[PATCH 1/6] AArch64: Fix bugs in -mcpu=native detection.

Thu Jul 9 13:46:02 GMT 2020

Hi Richard,

Thanks for the review,

> -----Original Message-----
> From: Richard Sandiford <richard.sandiford@arm.com>
> Sent: Thursday, July 9, 2020 1:35 PM
> To: Tamar Christina <Tamar.Christina@arm.com>
> Cc: gcc-patches@gcc.gnu.org; nd <nd@arm.com>; Richard Earnshaw
> <Richard.Earnshaw@arm.com>; Marcus Shawcroft
> <Marcus.Shawcroft@arm.com>; Kyrylo Tkachov <Kyrylo.Tkachov@arm.com>
> Subject: Re: [PATCH 1/6] AArch64: Fix bugs in -mcpu=native detection.
> 
> Tamar Christina <tamar.christina@arm.com> writes:
> > Hi All,
> >
> > This patch fixes a couple of issues in AArch64's -mcpu=native processing:
> >
> > The buffer used to read the lines from /proc/cpuinfo is 128 bytes
> > long.  While this was enough in the past with the increase in architecture
> extensions it is
> > no longer enough.   It results in two bugs:
> >
> > 1) No option string longer than 127 characters is correctly parsed.  Features
> >    that are supported are silently ignored.
> >
> > 2) It incorrectly enables features that are not present on the machine:
> >   a) It checks for substring matching instead of full word matching.  This
> makes
> >      it incorrectly detect sb support when ssbs is provided instead.
> >   b) Due to the truncation at the 127 char border it also incorrectly enables
> >      features due to the full feature being cut off and the part that is left
> >      accidentally enables something else.
> >
> > This breaks -mcpu=native detection on some of our newer system.
> >
> > The patch fixes these issues by reading full lines up to the \n in a string.
> > This gives us the full feature line.  Secondly it creates a set from
> > this string
> > to:
> >
> >  1) Reduce matching complexity from O(n*m) to O(n*logm).
> >  2) Perform whole word matching instead of substring matching.
> >
> > To make this code somewhat cleaner I also changed from using char* to
> > using std::string and std::set.
> >
> > Note that I have intentionally avoided the use of ifstream and
> > stringstream to make it easier to backport.  I have also not change
> > the substring matching for the initial line classification as I cannot
> > find a documented cpuinfo format which leads me to believe there may
> > be kernels out there that require this which may be why the original code
> does this.
> >
> > I also do not want this to break if the kernel adds a new line that is
> > long and indents the file by two tabs to keep everything aligned.  In
> > short I think an imprecise match is the right thing here.
> >
> > Test for this is added as the last thing in this series as it requires
> > some changes to be made to be able to test this.
> >
> > Bootstrapped Regtested on aarch64-none-linux-gnu and no issues.
> 
> Sorry to be awkward.  I know Kyrill's already approved this, but I kind-of
> object.
> 
> I think we should split this into two: fixing the limit bug, and fixing the
> complexity.  It's easier to justify backporting the fix for the limit bug than the
> fix for the complexity.

It was never the intention to fix the complexity. The change in complexity is just
simply because I split the feature strings into actual words now. I do so because
in my opinion this is simpler than doing memcmp and checking the the character
after the one you matched is a space or a null character, and then checking that you are
one character away from the previous space or at the start of the line.

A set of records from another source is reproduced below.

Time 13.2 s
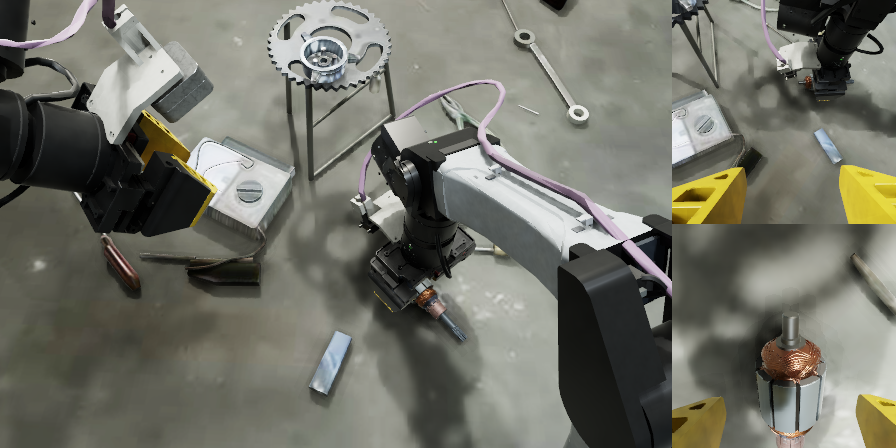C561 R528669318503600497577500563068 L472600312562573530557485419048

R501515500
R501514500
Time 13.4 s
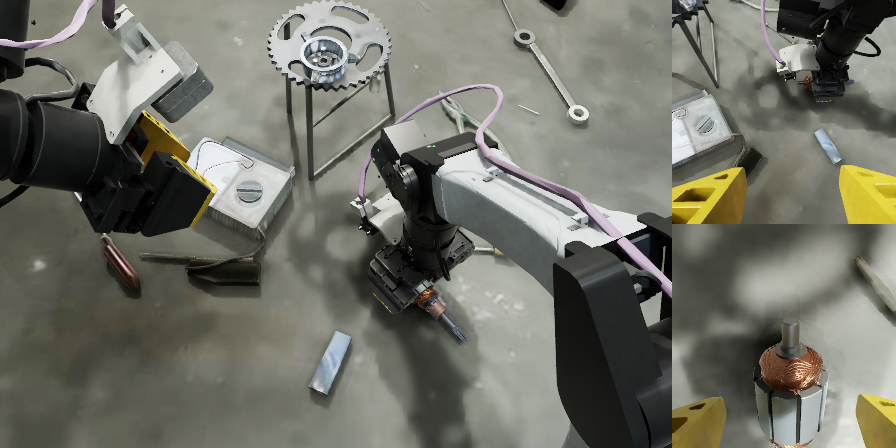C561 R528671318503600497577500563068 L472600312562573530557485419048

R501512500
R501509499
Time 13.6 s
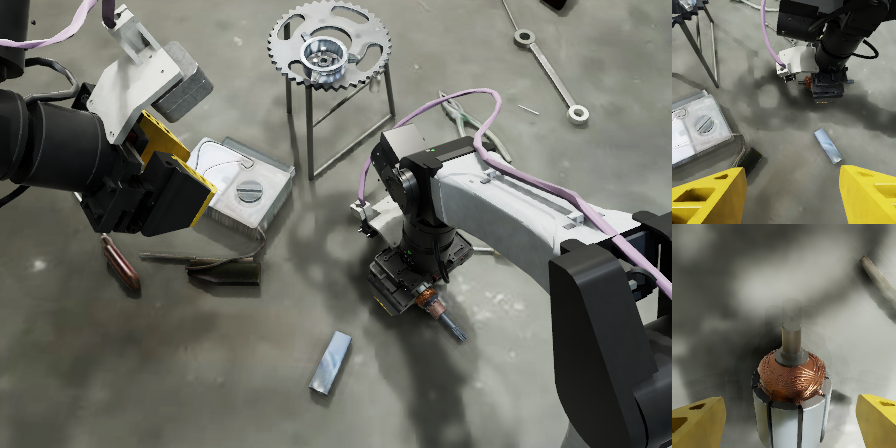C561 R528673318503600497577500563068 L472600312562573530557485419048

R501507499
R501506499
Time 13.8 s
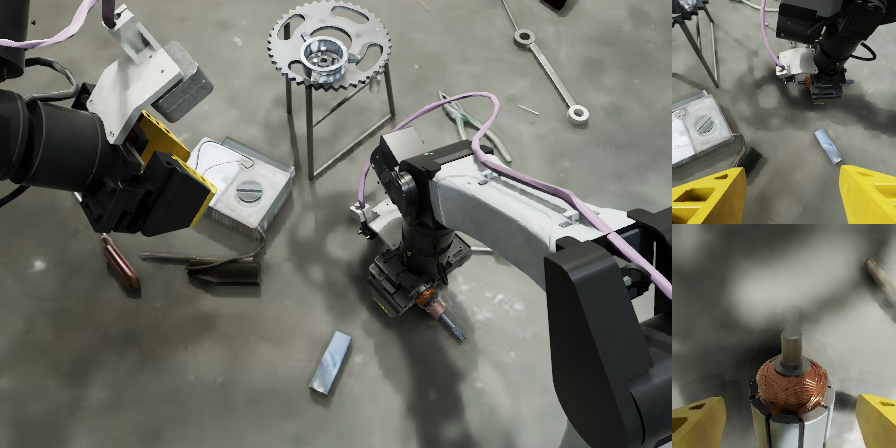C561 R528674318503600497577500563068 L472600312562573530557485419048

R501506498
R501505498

Do you know of a simpler way to do word matches in C?

> 
> For fixing the limit bug, it seems better to use an obstack to read the file
> instead.  This should actually be much easier than what the patch does. :-)  It
> should also be more efficient.
> 

Sorry.. I genuinely don't understand. I had looked at obstack and the interface seemed to be
more work to me.  I am probably wrong since this interface has zero documentation
but it looks like to use obstack I have to (based on guessing from what other code are doing)

1. call gcc_obstack_init
2. call obstack_alloc
3. call obstack_grow any time I need a bigger buffer.
4. call obstack_free

So I am missing why this is simpler than calling realloc... 
But obviously I am missing something.

> For fixing the complexity: does this actually make things noticeably faster in
> practice?  The “m” in the O(n*m) is a fairly small constant.
> The cost of making it O(n*logm) this way involves many more memory
> allocations, so it isn't obvious that it's actually more efficient in practice.  Do
> you have any timings?

Well, no.. I didn't run any benchmarks. Did you have any in mind that you wanted me to run?

As I mentioned, the complexity change was just a byproduct of doing a much easier to see correct
word matching.  But if you want me to just add extra checks to the existing implementation to see
if it meets all the criteria of being a standalone word then sure I can do that.  I don't particularly find
that implementation easier to read and I would have thought correctness was to be favored over memory
allocation in something that is called once.

> 
> If search time is a problem, building a hash_map might be better.

I would have thought the red-black tree of a set is fine.. But if I'm only allowed to use GCC internal structures then
I will change it...

Thanks,
Tamar

> 
> Thanks,
> Richard